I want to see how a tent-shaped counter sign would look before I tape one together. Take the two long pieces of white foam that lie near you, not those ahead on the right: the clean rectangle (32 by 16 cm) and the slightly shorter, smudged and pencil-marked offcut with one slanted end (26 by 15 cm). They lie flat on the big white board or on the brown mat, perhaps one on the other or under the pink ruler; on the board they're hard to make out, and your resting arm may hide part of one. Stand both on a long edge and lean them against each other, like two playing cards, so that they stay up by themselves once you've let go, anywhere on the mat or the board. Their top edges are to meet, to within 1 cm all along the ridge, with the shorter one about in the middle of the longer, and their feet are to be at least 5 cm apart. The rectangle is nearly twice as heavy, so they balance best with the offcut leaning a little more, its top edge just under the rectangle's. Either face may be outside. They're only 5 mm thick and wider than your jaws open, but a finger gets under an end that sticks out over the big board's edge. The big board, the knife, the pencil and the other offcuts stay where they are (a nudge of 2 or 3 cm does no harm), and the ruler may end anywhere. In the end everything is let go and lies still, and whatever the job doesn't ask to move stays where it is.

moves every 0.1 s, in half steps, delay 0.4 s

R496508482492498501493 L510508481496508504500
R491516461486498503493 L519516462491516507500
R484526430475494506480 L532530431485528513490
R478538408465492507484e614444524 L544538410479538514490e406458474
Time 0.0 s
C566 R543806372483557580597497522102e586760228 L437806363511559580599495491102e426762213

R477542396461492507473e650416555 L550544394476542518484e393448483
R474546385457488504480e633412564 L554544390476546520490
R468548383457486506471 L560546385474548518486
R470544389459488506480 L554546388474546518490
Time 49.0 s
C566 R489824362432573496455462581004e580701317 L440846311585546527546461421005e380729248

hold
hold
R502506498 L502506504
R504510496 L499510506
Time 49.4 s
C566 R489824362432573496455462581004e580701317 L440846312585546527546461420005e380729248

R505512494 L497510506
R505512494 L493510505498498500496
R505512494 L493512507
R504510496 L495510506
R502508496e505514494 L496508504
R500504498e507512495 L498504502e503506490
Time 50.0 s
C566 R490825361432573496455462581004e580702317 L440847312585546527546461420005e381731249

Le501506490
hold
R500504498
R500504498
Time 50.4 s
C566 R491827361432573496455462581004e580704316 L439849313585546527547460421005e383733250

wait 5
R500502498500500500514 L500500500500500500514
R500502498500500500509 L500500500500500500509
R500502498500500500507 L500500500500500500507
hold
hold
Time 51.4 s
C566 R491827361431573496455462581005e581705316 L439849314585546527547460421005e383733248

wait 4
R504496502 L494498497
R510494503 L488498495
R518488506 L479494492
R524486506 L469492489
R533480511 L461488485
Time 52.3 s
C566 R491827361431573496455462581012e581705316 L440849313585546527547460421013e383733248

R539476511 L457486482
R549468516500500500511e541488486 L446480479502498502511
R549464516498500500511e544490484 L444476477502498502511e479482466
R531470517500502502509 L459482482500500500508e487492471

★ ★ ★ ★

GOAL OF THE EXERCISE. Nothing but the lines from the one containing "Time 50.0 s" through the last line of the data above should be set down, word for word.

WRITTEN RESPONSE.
Time 50.0 s
C566 R490825361432573496455462581004e580702317 L440847312585546527546461420005e381731249

Le501506490
hold
R500504498
R500504498
Time 50.4 s
C566 R491827361432573496455462581004e580704316 L439849313585546527547460421005e383733250

wait 5
R500502498500500500514 L500500500500500500514
R500502498500500500509 L500500500500500500509
R500502498500500500507 L500500500500500500507
hold
hold
Time 51.4 s
C566 R491827361431573496455462581005e581705316 L439849314585546527547460421005e383733248

wait 4
R504496502 L494498497
R510494503 L488498495
R518488506 L479494492
R524486506 L469492489
R533480511 L461488485
Time 52.3 s
C566 R491827361431573496455462581012e581705316 L440849313585546527547460421013e383733248

R539476511 L457486482
R549468516500500500511e541488486 L446480479502498502511
R549464516498500500511e544490484 L444476477502498502511e479482466
R531470517500502502509 L459482482500500500508e487492471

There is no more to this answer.